Abstract: The major problem for wireless sensor networks (WSN) is the limited energy supply so that we can save energy for future purpose. Most common techniques for prolonging the life time of the network is Routing algorithms etc. In this paper a multi-layer MAC (ML-MAC) concept is suggested for energy efficient Grid ML-MAC Wireless Sensor Network (WSN). In Grid Topology sensors are placed manually in an array configuration. Another topology we can place it in is hexagonal lattice.
- Experimental Lifetime Evaluation For Mac Download
- Evaluation For Mac
- Experimental Lifetime Evaluation For Mac Free
In order to estimate the lifetime of the product, accelerated life testing (ALT) is introduced because most of the products can last years even decades. Much research has been done in the ALT area and optimal design for ALT is a major topic. A specific medium access (MAC) protocol based on a TDD/TDMA scheme is proposed that establishes robust synchronization between the terminals. An experimental evaluation of the proposed MAC protocol is performed using a software-defined radio system consisting of a terminal for each node in the network. EXPERIMENTAL AND ANALYTICAL EVALUATION OF FRP-CONFINED LARGE SIZE REINFORCED CONCRETE COLUMNS by SILVIA ROCCA A DISSERTATION Presented to the Faculty of the Graduate School of the UNIVERSITY OF MISSOURI-ROLLA In Partial Fulfillment of the Requirements for the Degree DOCTOR OF PHILOSOPHY in CIVIL ENGINEERING 2007.
Experimental Lifetime Evaluation For Mac Download
The efficiency of the proposed multi-layer MAC is validated using QualNet 6.1. Additionally we also analyze the performance of various parameters like Residual Battery Capacity (mAhr), Average End-to-End Delay (sec.), Throughput (bits/sec.), and Jitter (s) is evaluated over IEEE 802.15.4 AODV (Ad-hoc on demand distance Vector Routing Protocol) by applying Grid Topology using ML-MAC concept. The simulation results demonstrate that our solution significantly improves the overall network lifetime.
Keywords: Grid topology, IEEE 802.15.4, ML-MAC, QualNet 6.1, Routing Protocol: AODV. Title:Network Lifetime Evaluation for Grid ML-MAC Protocol VOLUME: 3 ISSUE: 1 Author(s):Khurana Manju and M.K. Jha Affiliation:Faculty of Engineering & Technology, Mody Institute of Technology & Science Lakshmangarh (Rajasthan), 332311, India. Keywords:Grid topology, IEEE 802.15.4, ML-MAC, QualNet 6.1, Routing Protocol: AODV. Abstract:The major problem for wireless sensor networks (WSN) is the limited energy supply so that we can save energy for future purpose.

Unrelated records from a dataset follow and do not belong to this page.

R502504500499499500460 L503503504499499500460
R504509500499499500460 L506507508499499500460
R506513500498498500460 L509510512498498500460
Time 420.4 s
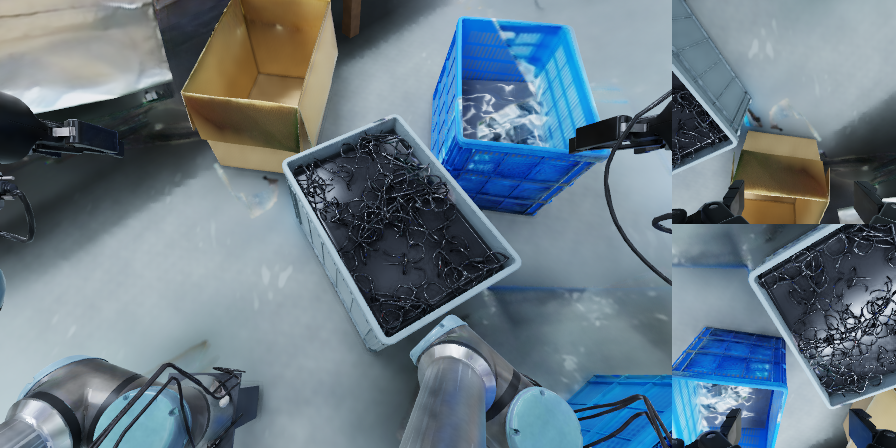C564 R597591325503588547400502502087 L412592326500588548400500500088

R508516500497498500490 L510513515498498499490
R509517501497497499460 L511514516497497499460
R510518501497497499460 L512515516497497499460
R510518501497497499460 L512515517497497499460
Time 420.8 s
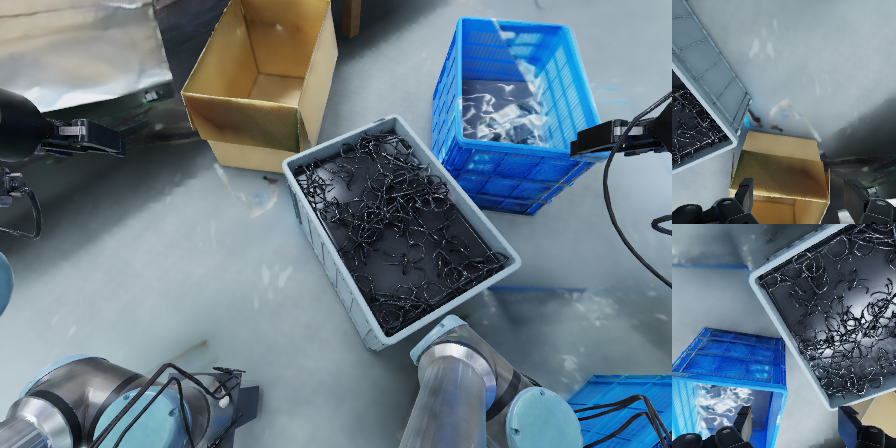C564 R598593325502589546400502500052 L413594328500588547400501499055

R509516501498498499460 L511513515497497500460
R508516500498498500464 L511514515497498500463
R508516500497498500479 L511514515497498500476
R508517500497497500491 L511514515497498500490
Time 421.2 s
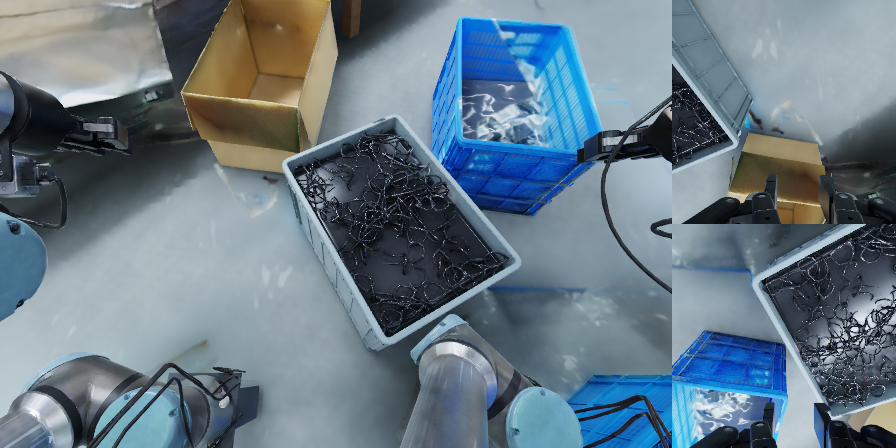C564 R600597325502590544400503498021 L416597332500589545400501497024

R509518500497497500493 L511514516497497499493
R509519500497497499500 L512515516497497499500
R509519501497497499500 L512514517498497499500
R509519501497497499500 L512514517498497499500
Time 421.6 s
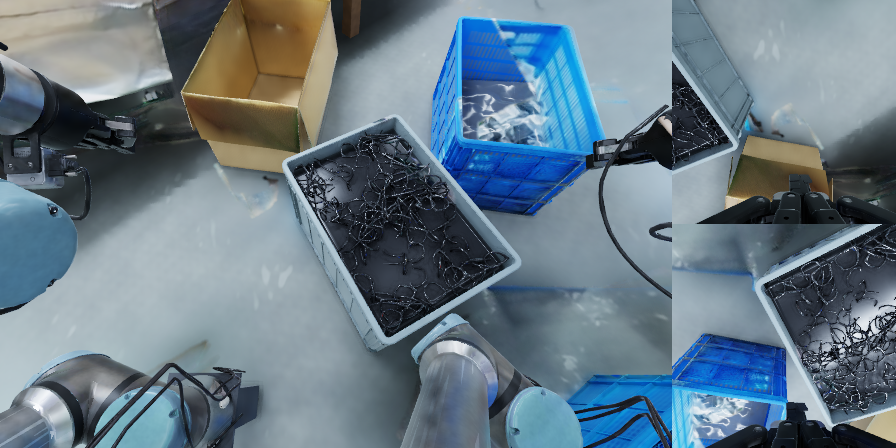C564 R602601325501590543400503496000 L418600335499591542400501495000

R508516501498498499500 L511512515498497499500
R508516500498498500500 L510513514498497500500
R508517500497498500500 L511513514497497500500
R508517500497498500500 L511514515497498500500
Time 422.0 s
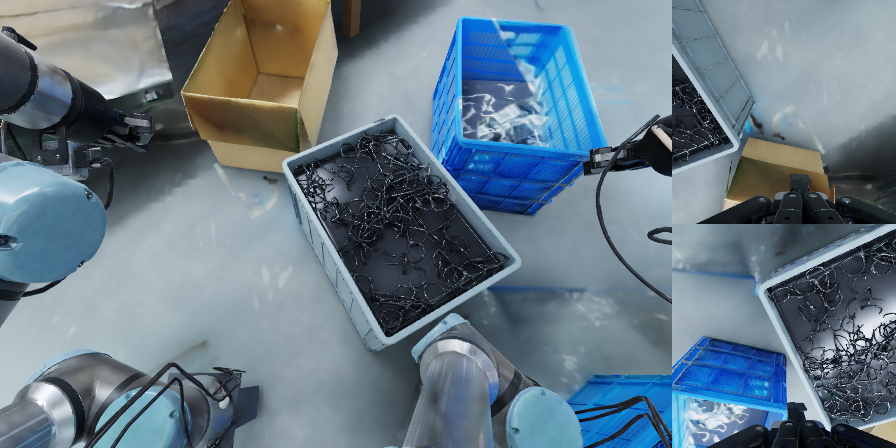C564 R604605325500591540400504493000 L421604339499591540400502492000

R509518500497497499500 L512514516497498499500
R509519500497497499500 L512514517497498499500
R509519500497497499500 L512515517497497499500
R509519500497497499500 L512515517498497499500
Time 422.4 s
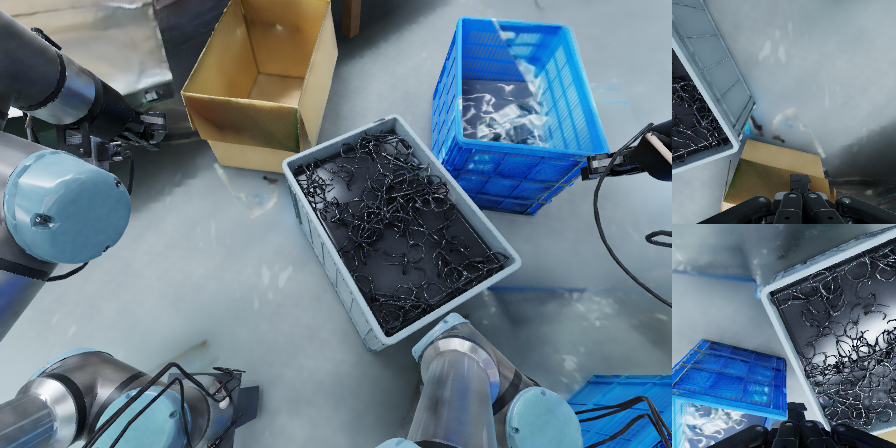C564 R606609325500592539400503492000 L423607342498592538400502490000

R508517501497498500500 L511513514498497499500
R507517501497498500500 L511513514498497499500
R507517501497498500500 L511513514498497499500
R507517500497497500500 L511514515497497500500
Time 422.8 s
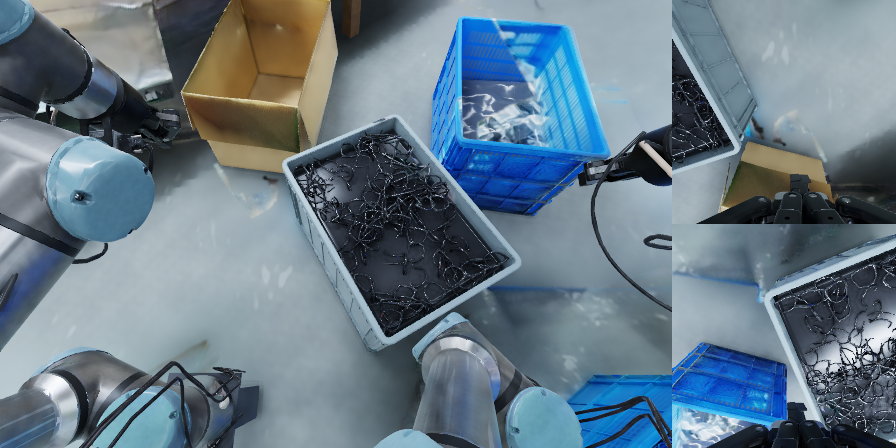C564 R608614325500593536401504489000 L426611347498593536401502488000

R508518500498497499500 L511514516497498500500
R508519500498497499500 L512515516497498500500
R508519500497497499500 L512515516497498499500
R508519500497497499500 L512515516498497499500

Most common techniques for prolonging the life time of the network is Routing algorithms etc. In this paper a multi-layer MAC (ML-MAC) concept is suggested for energy efficient Grid ML-MAC Wireless Sensor Network (WSN). In Grid Topology sensors are placed manually in an array configuration. Another topology we can place it in is hexagonal lattice. The efficiency of the proposed multi-layer MAC is validated using QualNet 6.1. Additionally we also analyze the performance of various parameters like Residual Battery Capacity (mAhr), Average End-to-End Delay (sec.), Throughput (bits/sec.), and Jitter (s) is evaluated over IEEE 802.15.4 AODV (Ad-hoc on demand distance Vector Routing Protocol) by applying Grid Topology using ML-MAC concept.
The simulation results demonstrate that our solution significantly improves the overall network lifetime.
Evaluation For Mac
. Part of the book series (LNCS, volume 6827) Abstract Wireless half-duplex relay communication between two nodes is considered. A two-way decode-and-forward relaying strategy that uses network coding at the relay should be able to increase the data throughput. A specific medium access (MAC) protocol based on a TDD/TDMA scheme is proposed that establishes robust synchronization between the terminals. An experimental evaluation of the proposed MAC protocol is performed using a software-defined radio system consisting of a terminal for each node in the network.
Experimental Lifetime Evaluation For Mac Free
It is shown that the proposed protocol realizes the promised throughput-gain of network coding for large burst-lengths. Moreover, the additional amount of processing time, memory and signalling required due to network coding is described.